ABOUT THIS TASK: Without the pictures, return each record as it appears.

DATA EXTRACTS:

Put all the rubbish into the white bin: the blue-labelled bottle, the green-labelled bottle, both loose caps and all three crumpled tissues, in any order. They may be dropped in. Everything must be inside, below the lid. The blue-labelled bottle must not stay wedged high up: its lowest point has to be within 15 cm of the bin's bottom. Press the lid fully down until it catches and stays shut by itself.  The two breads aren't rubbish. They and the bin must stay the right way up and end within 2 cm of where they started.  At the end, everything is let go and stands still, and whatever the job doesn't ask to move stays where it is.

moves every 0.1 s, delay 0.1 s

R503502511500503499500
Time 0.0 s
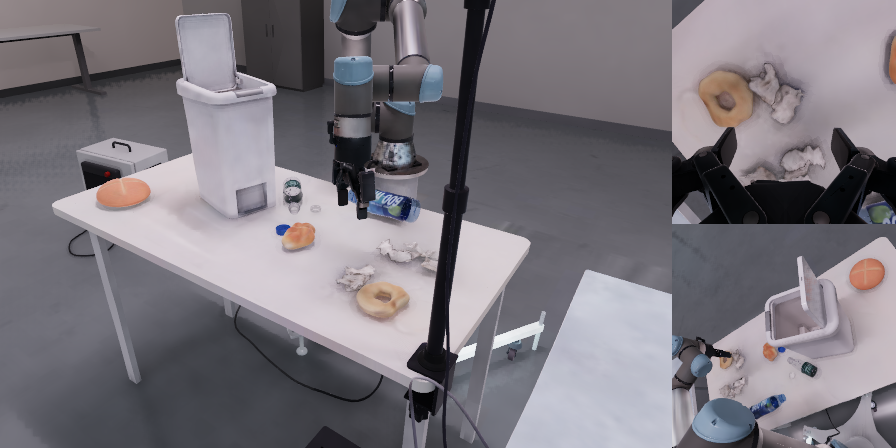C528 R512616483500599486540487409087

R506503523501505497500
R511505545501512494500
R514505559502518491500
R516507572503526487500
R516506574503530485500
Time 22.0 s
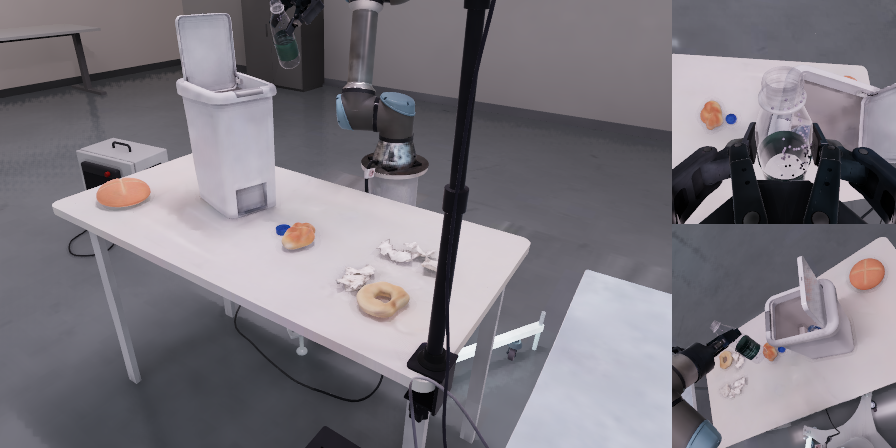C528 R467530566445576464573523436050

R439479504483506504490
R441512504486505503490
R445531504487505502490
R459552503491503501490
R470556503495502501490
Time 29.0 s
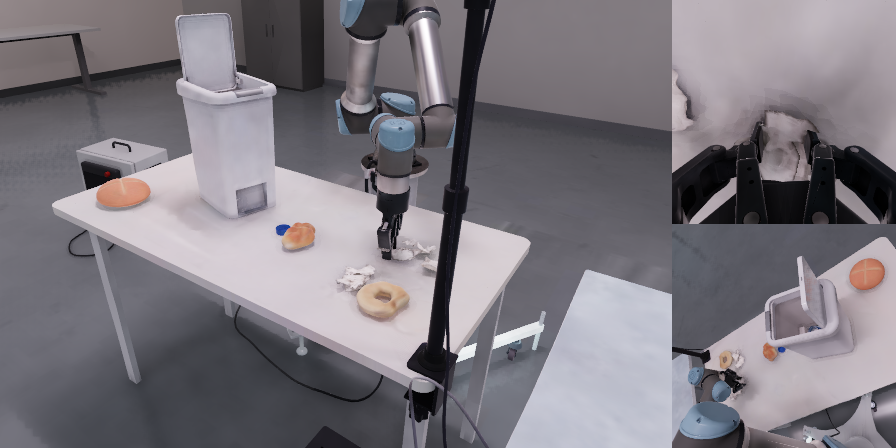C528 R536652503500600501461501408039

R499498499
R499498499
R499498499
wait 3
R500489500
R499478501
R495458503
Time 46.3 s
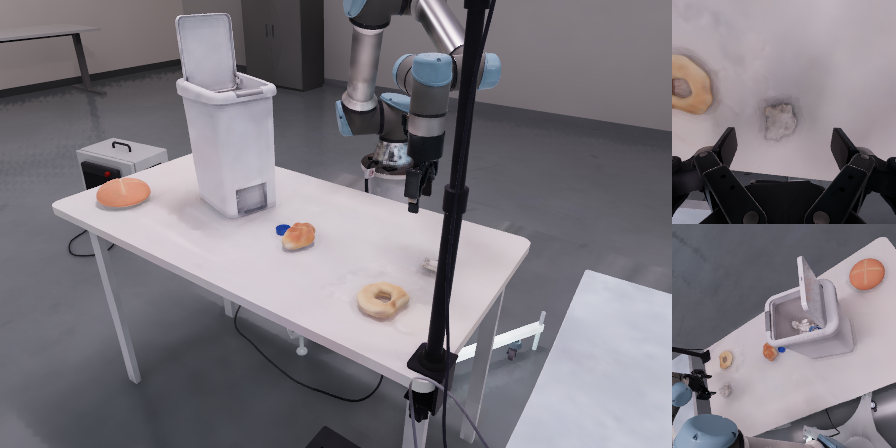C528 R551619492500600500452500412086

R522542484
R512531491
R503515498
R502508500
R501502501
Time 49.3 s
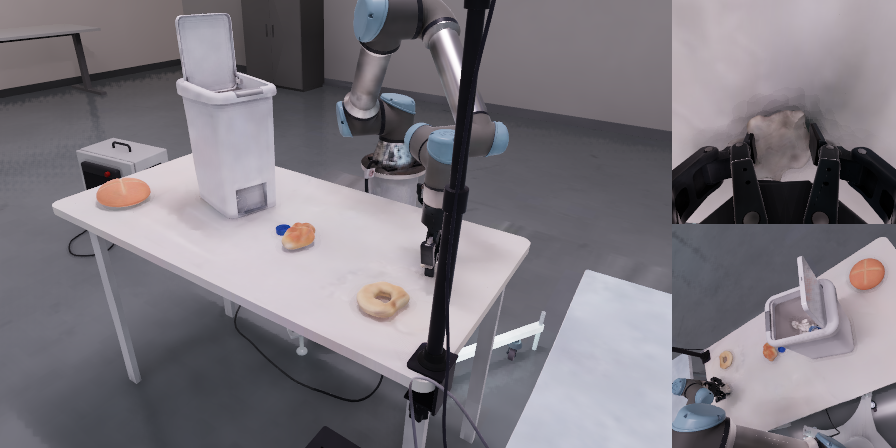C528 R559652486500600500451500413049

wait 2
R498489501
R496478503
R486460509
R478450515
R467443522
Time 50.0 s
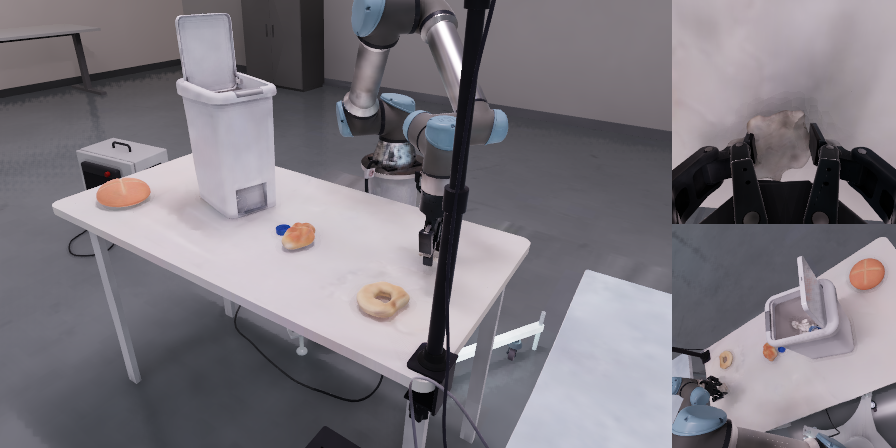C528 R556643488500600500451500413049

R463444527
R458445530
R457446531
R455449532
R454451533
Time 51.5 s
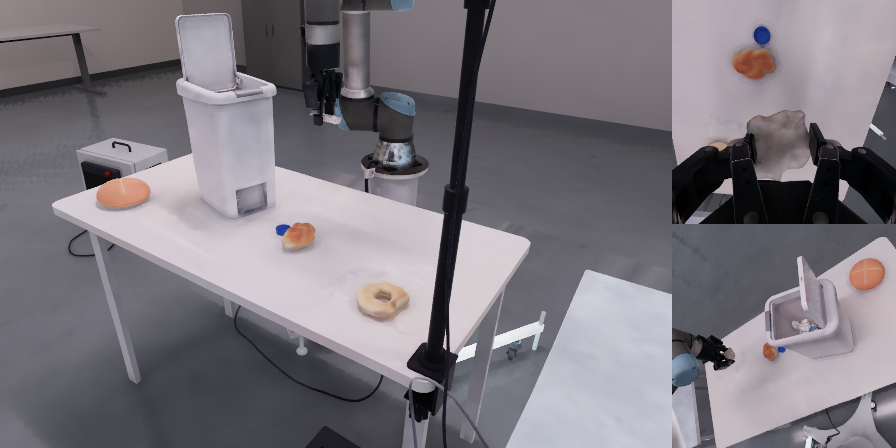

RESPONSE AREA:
Put all the rubbish into the white bin: the blue-labelled bottle, the green-labelled bottle, both loose caps and all three crumpled tissues, in any order. They may be dropped in. Everything must be inside, below the lid. The blue-labelled bottle must not stay wedged high up: its lowest point has to be within 15 cm of the bin's bottom. Press the lid fully down until it catches and stays shut by itself.  The two breads aren't rubbish. They and the bin must stay the right way up and end within 2 cm of where they started.  At the end, everything is let go and stands still, and whatever the job doesn't ask to move stays where it is.

moves every 0.1 s, delay 0.1 s

R503502511500503499500
Time 0.0 s
C528 R512616483500599486540487409087

R506503523501505497500
R511505545501512494500
R514505559502518491500
R516507572503526487500
R516506574503530485500
Time 22.0 s
C528 R467530566445576464573523436050

R439479504483506504490
R441512504486505503490
R445531504487505502490
R459552503491503501490
R470556503495502501490
Time 29.0 s
C528 R536652503500600501461501408039

R499498499
R499498499
R499498499
wait 3
R500489500
R499478501
R495458503
Time 46.3 s
C528 R551619492500600500452500412086

R522542484
R512531491
R503515498
R502508500
R501502501
Time 49.3 s
C528 R559652486500600500451500413049

wait 2
R498489501
R496478503
R486460509
R478450515
R467443522
Time 50.0 s
C528 R556643488500600500451500413049

R463444527
R458445530
R457446531
R455449532
R454451533
Time 51.5 s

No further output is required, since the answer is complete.